Where would these cradle-Catholics have gotten the notion of "extenuation"? From their homilists and confessors, of course.

But, some months after the tubal, I consult the Catechism and discover there is no "escape clause." For women in late middle age who do not want to become pregnant there is, implicitly, NFP or abstinence. Voluntary sterilization is a "grave sin." My inner Anglican argues that I have not sought the tubal to commit any sins, so the action is morally neutral. My inner Unitarian, however, says that it's hypocritical to take Communion having broken a rule so central to the church's teaching about sexual morality and advises me to try to better understand the church's position on birth control.

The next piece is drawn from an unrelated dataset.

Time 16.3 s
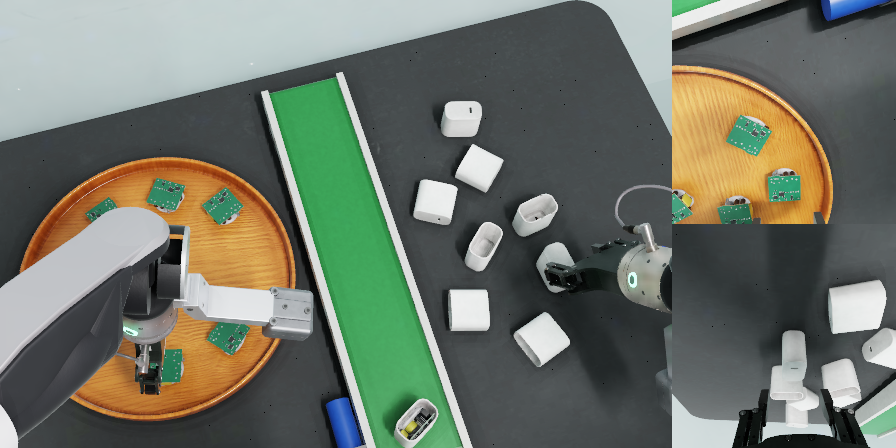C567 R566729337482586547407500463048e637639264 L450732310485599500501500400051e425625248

Her "inner Unitarian" doesn't correspond to many outer Unitarians of my acquaintance, but may account for the curious mixture of candor and affectation in this story.

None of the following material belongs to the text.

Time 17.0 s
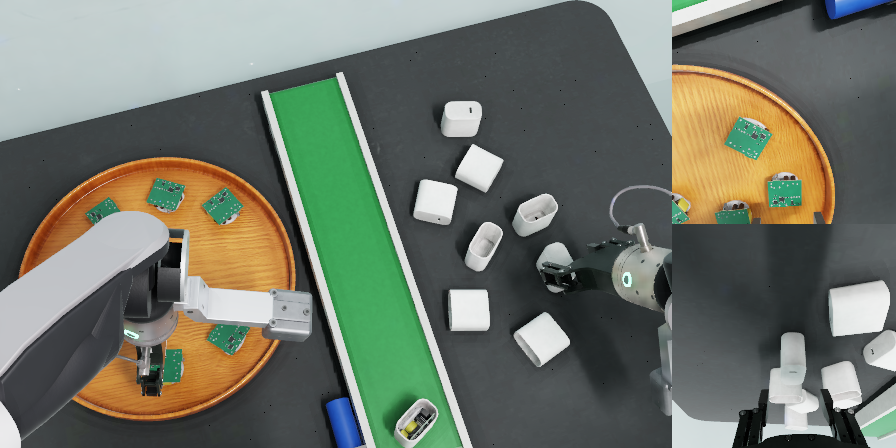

At the end of a year, I understand the logic and reason behind Humanae vitae, but I'm still light years away from buying it. Moreover, I have discovered there are several lifelong Catholics of my acquaintance who have had tubals and are still taking Communion. My inner Unitarian opines that therein lies a critical difference between convert and cradle Catholic. Cradle Catholics may not always agree with the church, but it's their spiritual home, and they are content with being "Catholic enough."

I wish the author were wrong here. Regrettably, I think she's on target. For the majority of semi-catechised semi-Catholics, the word "home" in "spiritual home" doesn't mean what it meant for St. Augustine, the rest we find in God at the end of our soul's restless pilgrimage. Instead, it means nearly the opposite: the nexus of compromises with the world they find comfortable and familiar. They remain Catholic because, in spite of their manifold dissatisfactions, it's too much bother to move elsewhere.